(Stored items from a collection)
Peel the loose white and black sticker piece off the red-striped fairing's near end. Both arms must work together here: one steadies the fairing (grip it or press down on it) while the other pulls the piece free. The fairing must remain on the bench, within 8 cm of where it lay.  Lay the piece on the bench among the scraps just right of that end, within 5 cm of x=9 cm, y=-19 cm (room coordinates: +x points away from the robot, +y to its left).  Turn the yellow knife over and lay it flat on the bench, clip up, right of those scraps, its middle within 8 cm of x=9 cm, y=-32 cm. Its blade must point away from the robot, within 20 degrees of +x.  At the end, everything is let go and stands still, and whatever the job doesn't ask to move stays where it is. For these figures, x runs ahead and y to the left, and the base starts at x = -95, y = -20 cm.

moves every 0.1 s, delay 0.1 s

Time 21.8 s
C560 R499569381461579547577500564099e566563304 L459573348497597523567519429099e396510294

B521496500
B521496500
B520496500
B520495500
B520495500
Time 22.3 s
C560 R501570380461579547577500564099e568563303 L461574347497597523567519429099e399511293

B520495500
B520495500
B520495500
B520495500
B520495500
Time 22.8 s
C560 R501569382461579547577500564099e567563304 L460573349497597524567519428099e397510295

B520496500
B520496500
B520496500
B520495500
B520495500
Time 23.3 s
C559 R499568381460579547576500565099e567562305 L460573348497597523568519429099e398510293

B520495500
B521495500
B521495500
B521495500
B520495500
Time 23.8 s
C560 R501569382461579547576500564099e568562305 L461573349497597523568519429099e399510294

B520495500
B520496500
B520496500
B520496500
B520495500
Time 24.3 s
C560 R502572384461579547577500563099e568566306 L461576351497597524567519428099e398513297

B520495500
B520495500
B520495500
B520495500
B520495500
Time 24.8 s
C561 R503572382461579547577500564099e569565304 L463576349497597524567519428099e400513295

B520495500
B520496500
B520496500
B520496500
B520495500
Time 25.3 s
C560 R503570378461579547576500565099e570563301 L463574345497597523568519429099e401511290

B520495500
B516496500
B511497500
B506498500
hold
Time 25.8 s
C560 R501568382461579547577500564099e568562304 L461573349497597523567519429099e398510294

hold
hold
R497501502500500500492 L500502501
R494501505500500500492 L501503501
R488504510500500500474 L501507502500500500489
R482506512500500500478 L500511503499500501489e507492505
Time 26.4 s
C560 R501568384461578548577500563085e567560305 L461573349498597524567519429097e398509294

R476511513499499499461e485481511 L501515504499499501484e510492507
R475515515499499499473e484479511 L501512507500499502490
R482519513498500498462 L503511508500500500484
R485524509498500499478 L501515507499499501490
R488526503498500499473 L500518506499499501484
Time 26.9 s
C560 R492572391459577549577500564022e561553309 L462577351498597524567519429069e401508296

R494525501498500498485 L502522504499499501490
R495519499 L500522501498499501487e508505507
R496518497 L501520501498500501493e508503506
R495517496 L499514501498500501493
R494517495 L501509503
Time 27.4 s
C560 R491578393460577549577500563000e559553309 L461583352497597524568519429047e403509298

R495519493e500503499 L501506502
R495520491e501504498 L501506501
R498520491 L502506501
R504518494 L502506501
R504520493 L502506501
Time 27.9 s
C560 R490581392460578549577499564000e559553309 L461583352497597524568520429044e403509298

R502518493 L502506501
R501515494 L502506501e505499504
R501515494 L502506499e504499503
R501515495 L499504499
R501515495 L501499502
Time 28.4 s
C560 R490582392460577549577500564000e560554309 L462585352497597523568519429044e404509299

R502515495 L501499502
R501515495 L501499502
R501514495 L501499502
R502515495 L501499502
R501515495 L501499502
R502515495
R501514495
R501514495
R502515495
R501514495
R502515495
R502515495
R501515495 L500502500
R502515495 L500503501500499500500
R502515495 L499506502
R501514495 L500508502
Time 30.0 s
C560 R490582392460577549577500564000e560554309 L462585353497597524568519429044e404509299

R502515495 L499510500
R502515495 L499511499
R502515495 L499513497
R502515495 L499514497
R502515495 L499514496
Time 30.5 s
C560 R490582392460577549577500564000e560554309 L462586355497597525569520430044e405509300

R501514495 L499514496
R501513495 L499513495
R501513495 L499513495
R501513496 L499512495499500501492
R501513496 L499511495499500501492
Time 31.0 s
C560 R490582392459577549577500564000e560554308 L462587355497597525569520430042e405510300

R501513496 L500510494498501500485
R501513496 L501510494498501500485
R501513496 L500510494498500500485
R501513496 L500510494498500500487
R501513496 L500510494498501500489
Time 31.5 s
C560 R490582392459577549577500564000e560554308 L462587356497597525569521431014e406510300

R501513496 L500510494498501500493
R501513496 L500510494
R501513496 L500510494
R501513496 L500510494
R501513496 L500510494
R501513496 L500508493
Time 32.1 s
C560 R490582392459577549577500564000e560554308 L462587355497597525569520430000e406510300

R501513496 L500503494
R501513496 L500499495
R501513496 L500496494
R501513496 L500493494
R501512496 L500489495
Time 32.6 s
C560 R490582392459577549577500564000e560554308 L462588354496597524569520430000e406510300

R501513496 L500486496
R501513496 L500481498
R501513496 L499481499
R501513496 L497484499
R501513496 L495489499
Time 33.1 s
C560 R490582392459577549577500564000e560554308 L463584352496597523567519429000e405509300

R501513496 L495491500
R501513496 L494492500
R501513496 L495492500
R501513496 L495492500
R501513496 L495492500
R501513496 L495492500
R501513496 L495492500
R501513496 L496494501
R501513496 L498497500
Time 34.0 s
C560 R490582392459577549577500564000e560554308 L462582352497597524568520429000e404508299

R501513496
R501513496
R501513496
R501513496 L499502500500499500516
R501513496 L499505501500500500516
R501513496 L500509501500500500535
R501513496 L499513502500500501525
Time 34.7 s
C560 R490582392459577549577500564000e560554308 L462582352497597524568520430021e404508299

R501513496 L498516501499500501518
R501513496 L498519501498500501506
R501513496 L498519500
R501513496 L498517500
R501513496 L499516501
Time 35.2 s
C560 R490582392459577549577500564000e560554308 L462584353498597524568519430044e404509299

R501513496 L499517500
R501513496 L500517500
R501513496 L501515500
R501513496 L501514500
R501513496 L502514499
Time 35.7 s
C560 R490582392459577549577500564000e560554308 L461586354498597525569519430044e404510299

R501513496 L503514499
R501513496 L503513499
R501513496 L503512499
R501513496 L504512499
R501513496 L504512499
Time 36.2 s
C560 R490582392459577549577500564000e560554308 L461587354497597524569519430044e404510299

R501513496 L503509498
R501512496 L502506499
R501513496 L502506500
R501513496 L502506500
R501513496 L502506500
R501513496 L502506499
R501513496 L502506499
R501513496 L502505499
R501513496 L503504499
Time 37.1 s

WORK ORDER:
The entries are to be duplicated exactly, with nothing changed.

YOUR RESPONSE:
Peel the loose white and black sticker piece off the red-striped fairing's near end. Both arms must work together here: one steadies the fairing (grip it or press down on it) while the other pulls the piece free. The fairing must remain on the bench, within 8 cm of where it lay.  Lay the piece on the bench among the scraps just right of that end, within 5 cm of x=9 cm, y=-19 cm (room coordinates: +x points away from the robot, +y to its left).  Turn the yellow knife over and lay it flat on the bench, clip up, right of those scraps, its middle within 8 cm of x=9 cm, y=-32 cm. Its blade must point away from the robot, within 20 degrees of +x.  At the end, everything is let go and stands still, and whatever the job doesn't ask to move stays where it is. For these figures, x runs ahead and y to the left, and the base starts at x = -95, y = -20 cm.

moves every 0.1 s, delay 0.1 s

Time 21.8 s
C560 R499569381461579547577500564099e566563304 L459573348497597523567519429099e396510294

B521496500
B521496500
B520496500
B520495500
B520495500
Time 22.3 s
C560 R501570380461579547577500564099e568563303 L461574347497597523567519429099e399511293

B520495500
B520495500
B520495500
B520495500
B520495500
Time 22.8 s
C560 R501569382461579547577500564099e567563304 L460573349497597524567519428099e397510295

B520496500
B520496500
B520496500
B520495500
B520495500
Time 23.3 s
C559 R499568381460579547576500565099e567562305 L460573348497597523568519429099e398510293

B520495500
B521495500
B521495500
B521495500
B520495500
Time 23.8 s
C560 R501569382461579547576500564099e568562305 L461573349497597523568519429099e399510294

B520495500
B520496500
B520496500
B520496500
B520495500
Time 24.3 s
C560 R502572384461579547577500563099e568566306 L461576351497597524567519428099e398513297

B520495500
B520495500
B520495500
B520495500
B520495500
Time 24.8 s
C561 R503572382461579547577500564099e569565304 L463576349497597524567519428099e400513295

B520495500
B520496500
B520496500
B520496500
B520495500
Time 25.3 s
C560 R503570378461579547576500565099e570563301 L463574345497597523568519429099e401511290

B520495500
B516496500
B511497500
B506498500
hold
Time 25.8 s
C560 R501568382461579547577500564099e568562304 L461573349497597523567519429099e398510294

hold
hold
R497501502500500500492 L500502501
R494501505500500500492 L501503501
R488504510500500500474 L501507502500500500489
R482506512500500500478 L500511503499500501489e507492505
Time 26.4 s
C560 R501568384461578548577500563085e567560305 L461573349498597524567519429097e398509294

R476511513499499499461e485481511 L501515504499499501484e510492507
R475515515499499499473e484479511 L501512507500499502490
R482519513498500498462 L503511508500500500484
R485524509498500499478 L501515507499499501490
R488526503498500499473 L500518506499499501484
Time 26.9 s
C560 R492572391459577549577500564022e561553309 L462577351498597524567519429069e401508296

R494525501498500498485 L502522504499499501490
R495519499 L500522501498499501487e508505507
R496518497 L501520501498500501493e508503506
R495517496 L499514501498500501493
R494517495 L501509503
Time 27.4 s
C560 R491578393460577549577500563000e559553309 L461583352497597524568519429047e403509298

R495519493e500503499 L501506502
R495520491e501504498 L501506501
R498520491 L502506501
R504518494 L502506501
R504520493 L502506501
Time 27.9 s
C560 R490581392460578549577499564000e559553309 L461583352497597524568520429044e403509298

R502518493 L502506501
R501515494 L502506501e505499504
R501515494 L502506499e504499503
R501515495 L499504499
R501515495 L501499502
Time 28.4 s
C560 R490582392460577549577500564000e560554309 L462585352497597523568519429044e404509299

R502515495 L501499502
R501515495 L501499502
R501514495 L501499502
R502515495 L501499502
R501515495 L501499502
R502515495
R501514495
R501514495
R502515495
R501514495
R502515495
R502515495
R501515495 L500502500
R502515495 L500503501500499500500
R502515495 L499506502
R501514495 L500508502
Time 30.0 s
C560 R490582392460577549577500564000e560554309 L462585353497597524568519429044e404509299

R502515495 L499510500
R502515495 L499511499
R502515495 L499513497
R502515495 L499514497
R502515495 L499514496
Time 30.5 s
C560 R490582392460577549577500564000e560554309 L462586355497597525569520430044e405509300

R501514495 L499514496
R501513495 L499513495
R501513495 L499513495
R501513496 L499512495499500501492
R501513496 L499511495499500501492
Time 31.0 s
C560 R490582392459577549577500564000e560554308 L462587355497597525569520430042e405510300

R501513496 L500510494498501500485
R501513496 L501510494498501500485
R501513496 L500510494498500500485
R501513496 L500510494498500500487
R501513496 L500510494498501500489
Time 31.5 s
C560 R490582392459577549577500564000e560554308 L462587356497597525569521431014e406510300

R501513496 L500510494498501500493
R501513496 L500510494
R501513496 L500510494
R501513496 L500510494
R501513496 L500510494
R501513496 L500508493
Time 32.1 s
C560 R490582392459577549577500564000e560554308 L462587355497597525569520430000e406510300

R501513496 L500503494
R501513496 L500499495
R501513496 L500496494
R501513496 L500493494
R501512496 L500489495
Time 32.6 s
C560 R490582392459577549577500564000e560554308 L462588354496597524569520430000e406510300

R501513496 L500486496
R501513496 L500481498
R501513496 L499481499
R501513496 L497484499
R501513496 L495489499
Time 33.1 s
C560 R490582392459577549577500564000e560554308 L463584352496597523567519429000e405509300

R501513496 L495491500
R501513496 L494492500
R501513496 L495492500
R501513496 L495492500
R501513496 L495492500
R501513496 L495492500
R501513496 L495492500
R501513496 L496494501
R501513496 L498497500
Time 34.0 s
C560 R490582392459577549577500564000e560554308 L462582352497597524568520429000e404508299

R501513496
R501513496
R501513496
R501513496 L499502500500499500516
R501513496 L499505501500500500516
R501513496 L500509501500500500535
R501513496 L499513502500500501525
Time 34.7 s
C560 R490582392459577549577500564000e560554308 L462582352497597524568520430021e404508299

R501513496 L498516501499500501518
R501513496 L498519501498500501506
R501513496 L498519500
R501513496 L498517500
R501513496 L499516501
Time 35.2 s
C560 R490582392459577549577500564000e560554308 L462584353498597524568519430044e404509299

R501513496 L499517500
R501513496 L500517500
R501513496 L501515500
R501513496 L501514500
R501513496 L502514499
Time 35.7 s
C560 R490582392459577549577500564000e560554308 L461586354498597525569519430044e404510299

R501513496 L503514499
R501513496 L503513499
R501513496 L503512499
R501513496 L504512499
R501513496 L504512499
Time 36.2 s
C560 R490582392459577549577500564000e560554308 L461587354497597524569519430044e404510299

R501513496 L503509498
R501512496 L502506499
R501513496 L502506500
R501513496 L502506500
R501513496 L502506500
R501513496 L502506499
R501513496 L502506499
R501513496 L502505499
R501513496 L503504499
Time 37.1 s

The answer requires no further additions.